Reyes Pía Francesca Loren, Michoel Tom, Joshi Anagha, Devailly Guillaume
The Roslin Institute, The University of Edinburgh, Easter Bush, Midlothian, EH25 9RG, Scotland, UK.
Comput Struct Biotechnol J. 2017 Aug 26;15:425-432. doi: 10.1016/j.csbj.2017.08.002. eCollection 2017.
Functional annotation transfer across multi-gene family orthologs can lead to functional misannotations. We hypothesised that co-expression network will help predict functional orthologs amongst complex homologous gene families. To explore the use of transcriptomic data available in public domain to identify functionally equivalent ones from all predicted orthologs, we collected genome wide expression data in mouse and rat liver from over 1500 experiments with varied treatments. We used a hyper-graph clustering method to identify clusters of orthologous genes co-expressed in both mouse and rat. We validated these clusters by analysing expression profiles in each species separately, and demonstrating a high overlap.
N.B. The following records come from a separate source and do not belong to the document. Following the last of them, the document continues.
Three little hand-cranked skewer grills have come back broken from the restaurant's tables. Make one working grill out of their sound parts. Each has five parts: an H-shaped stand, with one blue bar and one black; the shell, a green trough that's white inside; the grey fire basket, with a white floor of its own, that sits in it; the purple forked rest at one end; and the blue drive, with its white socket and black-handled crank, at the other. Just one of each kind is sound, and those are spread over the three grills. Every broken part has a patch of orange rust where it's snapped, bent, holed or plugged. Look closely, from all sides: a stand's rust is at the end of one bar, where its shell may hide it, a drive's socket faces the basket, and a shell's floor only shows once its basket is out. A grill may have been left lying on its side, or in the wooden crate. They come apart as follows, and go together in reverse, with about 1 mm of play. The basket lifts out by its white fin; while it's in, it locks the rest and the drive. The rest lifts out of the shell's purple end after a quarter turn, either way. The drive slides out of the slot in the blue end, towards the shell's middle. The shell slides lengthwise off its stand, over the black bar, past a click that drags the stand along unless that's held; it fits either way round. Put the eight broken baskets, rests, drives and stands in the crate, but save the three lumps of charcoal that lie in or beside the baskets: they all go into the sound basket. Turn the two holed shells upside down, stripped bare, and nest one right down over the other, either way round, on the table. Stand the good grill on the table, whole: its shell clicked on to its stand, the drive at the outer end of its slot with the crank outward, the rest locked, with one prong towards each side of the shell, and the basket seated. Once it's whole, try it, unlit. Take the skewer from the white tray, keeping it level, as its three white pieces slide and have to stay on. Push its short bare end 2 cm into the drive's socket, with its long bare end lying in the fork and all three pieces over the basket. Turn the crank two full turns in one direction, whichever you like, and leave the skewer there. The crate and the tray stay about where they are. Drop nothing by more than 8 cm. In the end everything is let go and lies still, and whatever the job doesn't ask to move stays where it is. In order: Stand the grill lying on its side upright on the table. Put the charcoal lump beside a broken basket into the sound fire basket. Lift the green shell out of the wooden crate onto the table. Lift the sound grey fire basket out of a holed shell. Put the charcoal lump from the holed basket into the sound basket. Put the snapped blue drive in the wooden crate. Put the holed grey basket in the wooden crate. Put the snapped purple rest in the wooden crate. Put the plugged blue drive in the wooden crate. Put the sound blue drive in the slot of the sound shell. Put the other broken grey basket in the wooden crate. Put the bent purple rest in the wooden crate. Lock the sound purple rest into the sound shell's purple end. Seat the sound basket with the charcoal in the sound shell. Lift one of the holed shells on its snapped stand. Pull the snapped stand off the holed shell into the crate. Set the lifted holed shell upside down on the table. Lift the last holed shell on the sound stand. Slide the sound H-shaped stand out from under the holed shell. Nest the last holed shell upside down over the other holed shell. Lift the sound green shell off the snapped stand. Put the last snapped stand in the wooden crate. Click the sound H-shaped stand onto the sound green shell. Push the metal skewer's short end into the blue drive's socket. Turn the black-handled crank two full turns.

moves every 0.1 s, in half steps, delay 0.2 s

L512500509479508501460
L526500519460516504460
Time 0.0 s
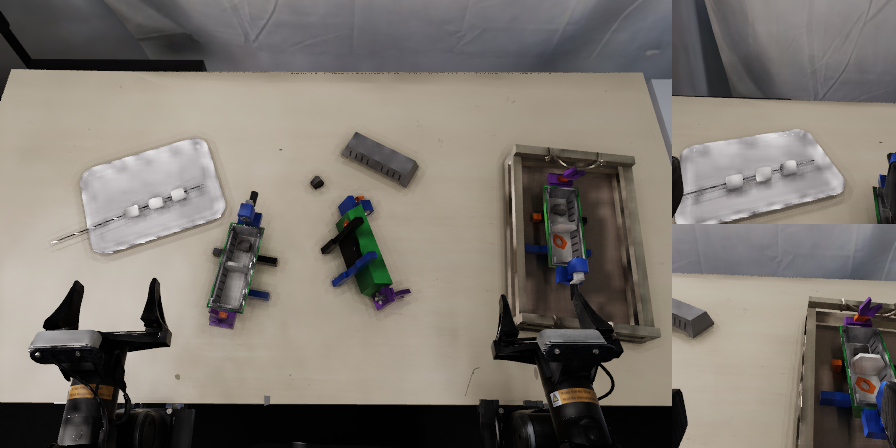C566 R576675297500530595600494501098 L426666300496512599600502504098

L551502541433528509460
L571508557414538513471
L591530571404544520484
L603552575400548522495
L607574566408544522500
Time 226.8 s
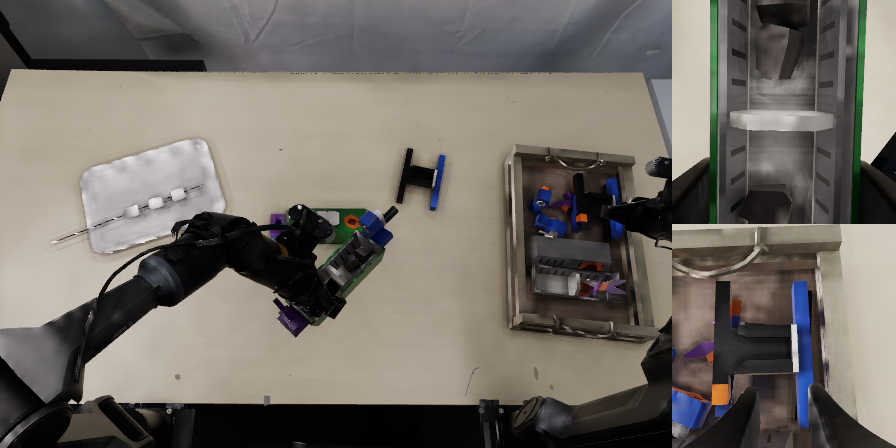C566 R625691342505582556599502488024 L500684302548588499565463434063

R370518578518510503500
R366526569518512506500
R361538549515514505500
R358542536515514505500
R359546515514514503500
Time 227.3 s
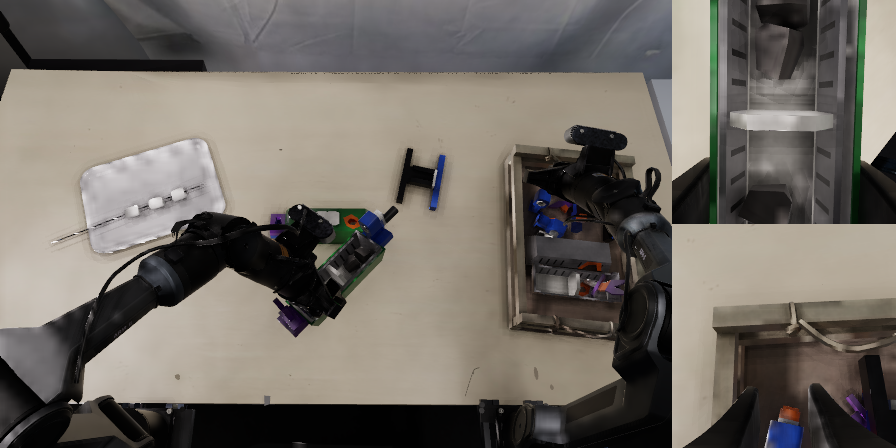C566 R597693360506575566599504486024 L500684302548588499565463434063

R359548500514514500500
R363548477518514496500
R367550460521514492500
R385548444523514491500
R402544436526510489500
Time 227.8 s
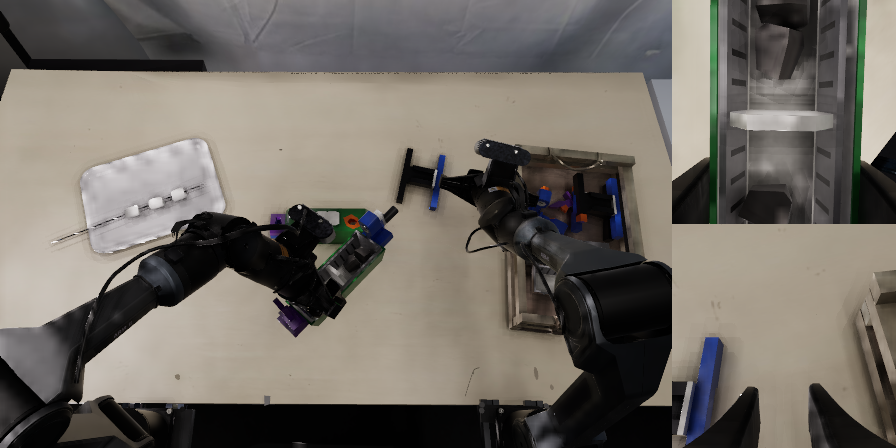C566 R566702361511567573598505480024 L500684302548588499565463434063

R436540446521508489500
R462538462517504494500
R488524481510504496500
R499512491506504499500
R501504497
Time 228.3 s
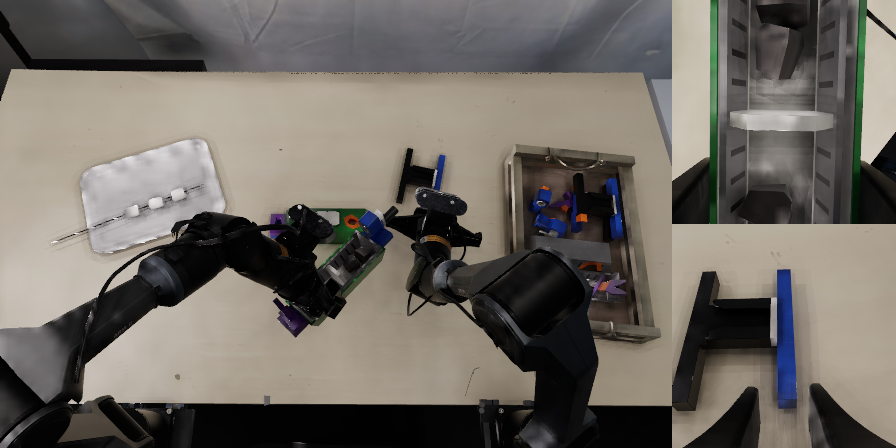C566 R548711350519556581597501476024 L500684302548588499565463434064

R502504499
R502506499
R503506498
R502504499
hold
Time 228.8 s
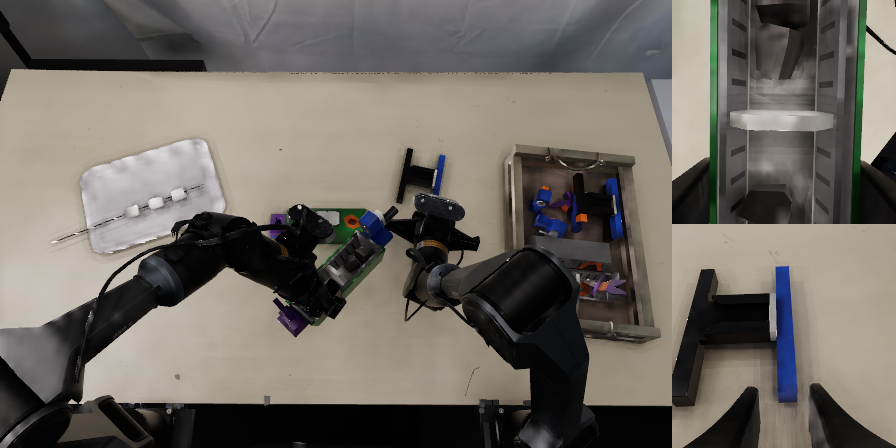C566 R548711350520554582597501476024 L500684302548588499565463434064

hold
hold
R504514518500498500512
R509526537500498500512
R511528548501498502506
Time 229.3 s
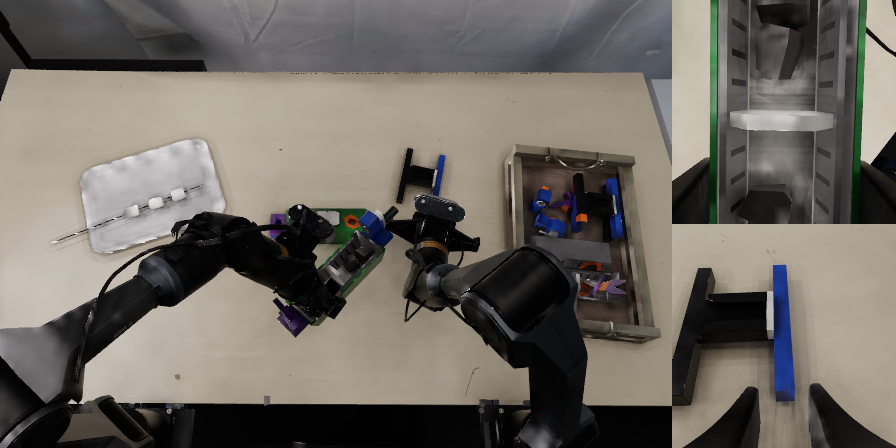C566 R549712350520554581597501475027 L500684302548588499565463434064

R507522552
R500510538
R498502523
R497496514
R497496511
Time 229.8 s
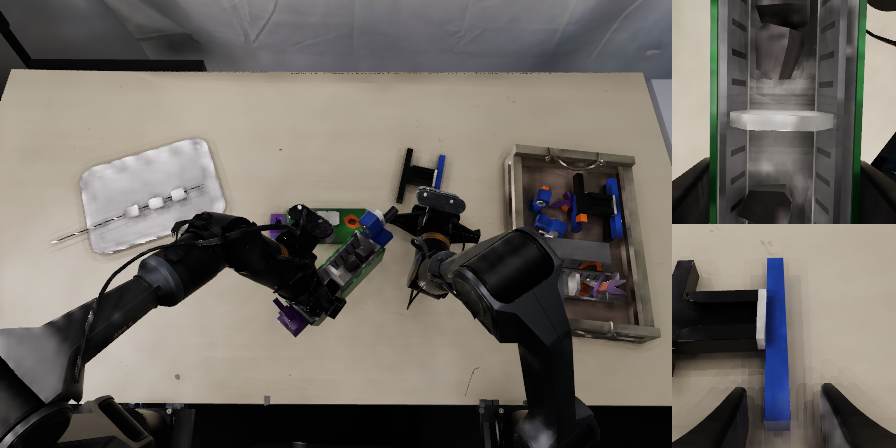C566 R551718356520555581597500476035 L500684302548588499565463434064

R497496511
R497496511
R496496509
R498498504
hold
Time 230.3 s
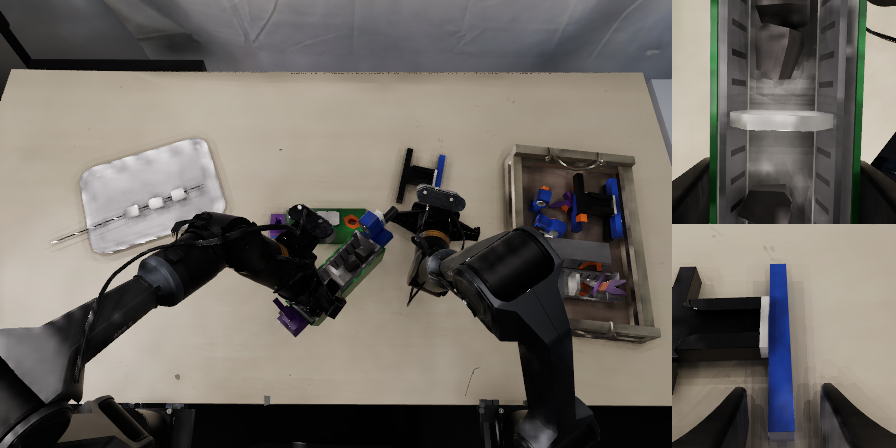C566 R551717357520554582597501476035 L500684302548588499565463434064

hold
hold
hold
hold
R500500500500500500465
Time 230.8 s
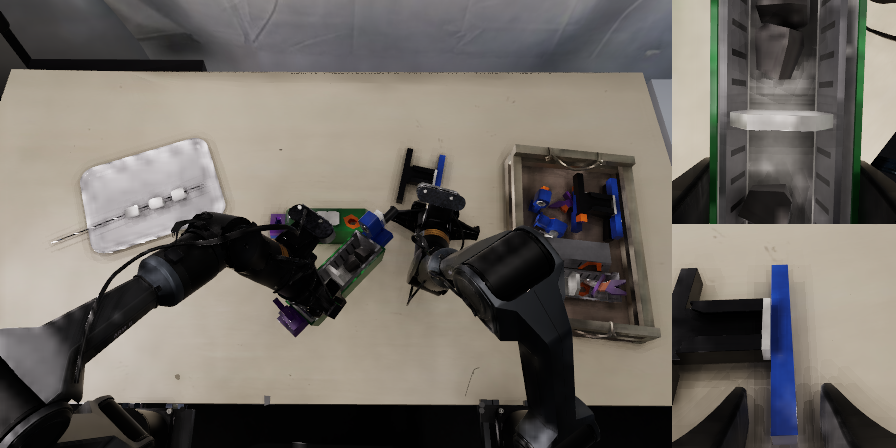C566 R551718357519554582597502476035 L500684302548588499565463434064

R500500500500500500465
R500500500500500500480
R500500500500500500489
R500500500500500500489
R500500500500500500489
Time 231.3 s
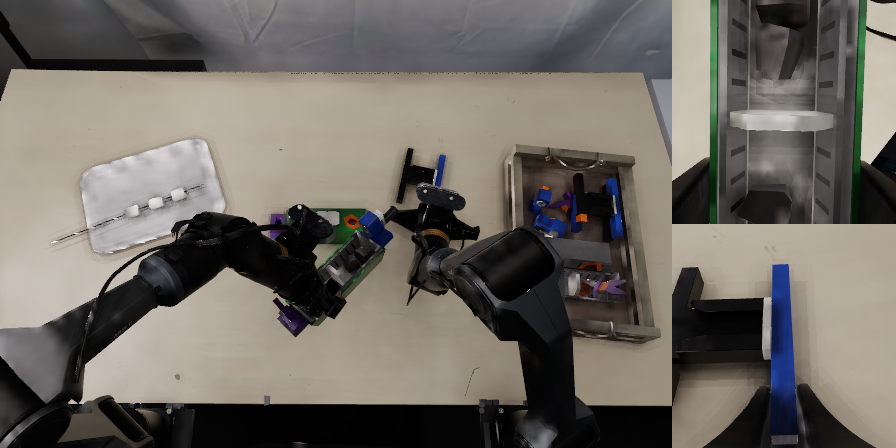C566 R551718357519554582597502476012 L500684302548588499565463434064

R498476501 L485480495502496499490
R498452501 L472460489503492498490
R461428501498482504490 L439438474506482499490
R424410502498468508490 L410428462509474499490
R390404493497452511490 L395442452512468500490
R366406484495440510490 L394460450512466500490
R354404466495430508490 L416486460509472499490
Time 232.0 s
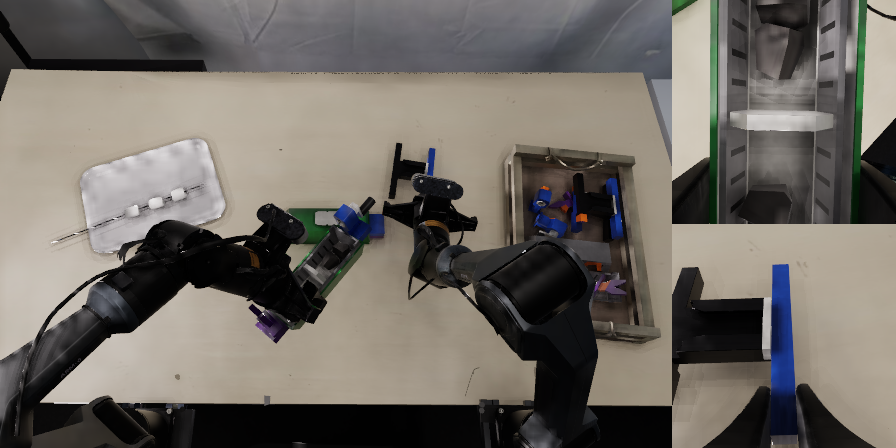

We then focused on genes in 18 homology groups with one-to-many or many-to-many relationships between two species, to discriminate between functionally equivalent and non-equivalent orthologs. Finally, we further applied our method by collecting heart transcriptomic data (over 1400 experiments) in rat and mouse to validate the method in an independent tissue.
跨多基因家族直系同源基因的功能注释转移可能导致功能错误注释。我们假设共表达网络将有助于预测复杂同源基因家族中的功能直系同源基因。为了探索利用公共领域中可用的转录组数据从所有预测的直系同源基因中识别功能等效的基因,我们收集了来自1500多个不同处理实验的小鼠和大鼠肝脏全基因组表达数据。我们使用超图聚类方法来识别在小鼠和大鼠中共同表达的直系同源基因簇。我们通过分别分析每个物种中的表达谱并证明高度重叠来验证这些簇。然后,我们专注于两个物种之间具有一对多或多对多关系的18个同源组中的基因,以区分功能等效和非等效的直系同源基因。最后,我们通过收集大鼠和小鼠的心脏转录组数据(超过1400个实验)进一步应用我们的方法,以在独立组织中验证该方法。